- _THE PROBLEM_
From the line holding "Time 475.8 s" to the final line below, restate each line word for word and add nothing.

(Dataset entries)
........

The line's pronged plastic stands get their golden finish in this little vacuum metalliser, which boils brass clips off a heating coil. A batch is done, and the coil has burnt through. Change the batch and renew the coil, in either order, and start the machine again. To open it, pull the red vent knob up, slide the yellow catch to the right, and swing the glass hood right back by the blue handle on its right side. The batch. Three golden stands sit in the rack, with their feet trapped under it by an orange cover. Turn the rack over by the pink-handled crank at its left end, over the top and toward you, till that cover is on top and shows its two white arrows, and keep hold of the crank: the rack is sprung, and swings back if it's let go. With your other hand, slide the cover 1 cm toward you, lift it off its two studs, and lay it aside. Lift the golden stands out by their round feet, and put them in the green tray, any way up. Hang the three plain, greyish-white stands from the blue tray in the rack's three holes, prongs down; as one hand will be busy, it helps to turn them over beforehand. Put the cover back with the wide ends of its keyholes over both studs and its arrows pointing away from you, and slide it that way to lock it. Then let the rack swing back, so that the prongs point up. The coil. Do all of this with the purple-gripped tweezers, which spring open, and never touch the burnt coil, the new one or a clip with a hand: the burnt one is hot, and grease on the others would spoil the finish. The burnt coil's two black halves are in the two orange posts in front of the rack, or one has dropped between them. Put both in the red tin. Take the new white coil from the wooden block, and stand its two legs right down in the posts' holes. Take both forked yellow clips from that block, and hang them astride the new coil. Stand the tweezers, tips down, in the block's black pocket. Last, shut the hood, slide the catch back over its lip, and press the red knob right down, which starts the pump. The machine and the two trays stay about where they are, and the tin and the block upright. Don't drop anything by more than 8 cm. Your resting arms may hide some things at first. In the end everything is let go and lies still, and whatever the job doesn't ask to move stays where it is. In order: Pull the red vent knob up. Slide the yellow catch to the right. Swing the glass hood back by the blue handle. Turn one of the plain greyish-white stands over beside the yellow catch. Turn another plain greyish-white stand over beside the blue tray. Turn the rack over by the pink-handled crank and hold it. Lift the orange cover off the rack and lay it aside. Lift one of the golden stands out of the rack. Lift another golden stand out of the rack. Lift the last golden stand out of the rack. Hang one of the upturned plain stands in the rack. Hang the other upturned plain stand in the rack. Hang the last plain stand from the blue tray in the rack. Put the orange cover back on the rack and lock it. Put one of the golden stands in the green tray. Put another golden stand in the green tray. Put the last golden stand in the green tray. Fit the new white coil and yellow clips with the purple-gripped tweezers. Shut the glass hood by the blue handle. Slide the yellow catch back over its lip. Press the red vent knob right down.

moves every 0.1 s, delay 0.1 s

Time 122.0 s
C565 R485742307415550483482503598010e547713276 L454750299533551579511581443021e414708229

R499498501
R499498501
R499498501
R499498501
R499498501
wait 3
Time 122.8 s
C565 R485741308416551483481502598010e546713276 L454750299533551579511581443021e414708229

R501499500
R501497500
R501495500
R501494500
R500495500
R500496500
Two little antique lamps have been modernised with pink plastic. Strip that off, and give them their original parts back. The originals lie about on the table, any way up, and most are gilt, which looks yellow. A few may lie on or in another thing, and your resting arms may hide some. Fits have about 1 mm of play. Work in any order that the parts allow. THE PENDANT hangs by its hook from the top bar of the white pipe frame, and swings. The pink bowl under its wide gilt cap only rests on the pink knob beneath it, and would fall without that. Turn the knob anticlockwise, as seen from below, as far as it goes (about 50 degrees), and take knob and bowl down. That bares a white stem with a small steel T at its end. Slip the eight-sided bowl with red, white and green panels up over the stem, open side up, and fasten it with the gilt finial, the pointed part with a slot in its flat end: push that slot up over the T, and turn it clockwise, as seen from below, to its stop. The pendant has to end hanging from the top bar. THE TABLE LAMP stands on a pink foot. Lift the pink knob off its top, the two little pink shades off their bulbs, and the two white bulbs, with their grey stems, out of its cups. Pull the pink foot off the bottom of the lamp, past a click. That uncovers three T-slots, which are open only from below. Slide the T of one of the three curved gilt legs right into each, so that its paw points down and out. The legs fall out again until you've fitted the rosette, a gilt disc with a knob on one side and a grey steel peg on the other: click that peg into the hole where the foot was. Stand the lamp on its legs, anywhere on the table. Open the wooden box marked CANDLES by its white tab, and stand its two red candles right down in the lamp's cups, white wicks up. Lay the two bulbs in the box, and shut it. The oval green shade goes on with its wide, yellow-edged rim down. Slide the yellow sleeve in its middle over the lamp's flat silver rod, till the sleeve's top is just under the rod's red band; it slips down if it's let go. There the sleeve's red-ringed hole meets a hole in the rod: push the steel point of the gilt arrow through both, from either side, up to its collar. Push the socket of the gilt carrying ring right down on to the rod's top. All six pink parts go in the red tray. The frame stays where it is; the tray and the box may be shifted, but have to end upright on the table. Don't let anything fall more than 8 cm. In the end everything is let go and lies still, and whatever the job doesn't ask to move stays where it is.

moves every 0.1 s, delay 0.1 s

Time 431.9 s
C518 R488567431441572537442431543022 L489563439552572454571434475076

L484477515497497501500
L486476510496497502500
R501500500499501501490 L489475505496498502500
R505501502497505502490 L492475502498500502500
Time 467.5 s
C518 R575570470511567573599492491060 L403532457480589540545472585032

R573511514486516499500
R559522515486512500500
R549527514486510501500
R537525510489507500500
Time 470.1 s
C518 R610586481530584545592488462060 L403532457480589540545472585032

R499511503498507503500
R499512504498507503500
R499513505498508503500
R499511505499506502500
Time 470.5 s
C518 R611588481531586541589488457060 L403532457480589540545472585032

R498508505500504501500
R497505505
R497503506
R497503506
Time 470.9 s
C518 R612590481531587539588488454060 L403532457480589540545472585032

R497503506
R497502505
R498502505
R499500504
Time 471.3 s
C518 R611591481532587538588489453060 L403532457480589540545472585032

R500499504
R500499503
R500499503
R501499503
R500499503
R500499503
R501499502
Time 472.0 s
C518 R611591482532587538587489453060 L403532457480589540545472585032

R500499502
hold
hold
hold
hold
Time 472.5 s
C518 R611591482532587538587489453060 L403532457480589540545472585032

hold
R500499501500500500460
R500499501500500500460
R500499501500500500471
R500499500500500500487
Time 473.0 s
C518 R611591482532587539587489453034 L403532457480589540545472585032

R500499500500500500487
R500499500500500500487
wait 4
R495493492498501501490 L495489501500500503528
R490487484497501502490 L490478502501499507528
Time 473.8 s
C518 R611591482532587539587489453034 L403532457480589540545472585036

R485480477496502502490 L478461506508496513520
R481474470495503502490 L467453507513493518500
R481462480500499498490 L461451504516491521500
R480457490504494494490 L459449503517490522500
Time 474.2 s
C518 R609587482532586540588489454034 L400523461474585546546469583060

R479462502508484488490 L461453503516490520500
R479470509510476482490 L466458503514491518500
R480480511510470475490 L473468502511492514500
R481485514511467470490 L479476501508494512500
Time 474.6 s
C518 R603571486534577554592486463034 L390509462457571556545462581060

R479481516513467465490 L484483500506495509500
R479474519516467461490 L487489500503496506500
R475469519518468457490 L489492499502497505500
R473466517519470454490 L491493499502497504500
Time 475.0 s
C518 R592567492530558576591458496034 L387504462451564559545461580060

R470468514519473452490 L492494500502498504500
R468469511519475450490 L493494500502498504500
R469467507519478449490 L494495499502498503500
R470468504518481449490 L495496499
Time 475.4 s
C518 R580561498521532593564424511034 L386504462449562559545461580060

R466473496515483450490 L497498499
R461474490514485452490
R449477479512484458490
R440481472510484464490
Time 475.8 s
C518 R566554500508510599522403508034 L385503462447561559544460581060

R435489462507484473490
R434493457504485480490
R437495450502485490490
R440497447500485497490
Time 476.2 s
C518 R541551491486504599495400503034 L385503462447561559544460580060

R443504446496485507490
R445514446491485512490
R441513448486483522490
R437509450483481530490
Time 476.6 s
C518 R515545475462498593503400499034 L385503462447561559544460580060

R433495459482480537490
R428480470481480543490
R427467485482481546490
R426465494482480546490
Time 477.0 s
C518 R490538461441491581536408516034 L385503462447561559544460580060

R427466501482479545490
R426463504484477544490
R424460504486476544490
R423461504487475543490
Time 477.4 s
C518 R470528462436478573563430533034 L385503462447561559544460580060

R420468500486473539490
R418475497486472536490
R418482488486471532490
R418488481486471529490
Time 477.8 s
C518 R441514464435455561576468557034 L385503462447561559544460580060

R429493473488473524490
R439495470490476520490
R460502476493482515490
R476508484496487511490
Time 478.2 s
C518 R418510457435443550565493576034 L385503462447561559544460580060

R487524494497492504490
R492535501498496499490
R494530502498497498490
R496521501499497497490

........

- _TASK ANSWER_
Time 475.8 s
C518 R566554500508510599522403508034 L385503462447561559544460581060

R435489462507484473490
R434493457504485480490
R437495450502485490490
R440497447500485497490
Time 476.2 s
C518 R541551491486504599495400503034 L385503462447561559544460580060

R443504446496485507490
R445514446491485512490
R441513448486483522490
R437509450483481530490
Time 476.6 s
C518 R515545475462498593503400499034 L385503462447561559544460580060

R433495459482480537490
R428480470481480543490
R427467485482481546490
R426465494482480546490
Time 477.0 s
C518 R490538461441491581536408516034 L385503462447561559544460580060

R427466501482479545490
R426463504484477544490
R424460504486476544490
R423461504487475543490
Time 477.4 s
C518 R470528462436478573563430533034 L385503462447561559544460580060

R420468500486473539490
R418475497486472536490
R418482488486471532490
R418488481486471529490
Time 477.8 s
C518 R441514464435455561576468557034 L385503462447561559544460580060

R429493473488473524490
R439495470490476520490
R460502476493482515490
R476508484496487511490
Time 478.2 s
C518 R418510457435443550565493576034 L385503462447561559544460580060

R487524494497492504490
R492535501498496499490
R494530502498497498490
R496521501499497497490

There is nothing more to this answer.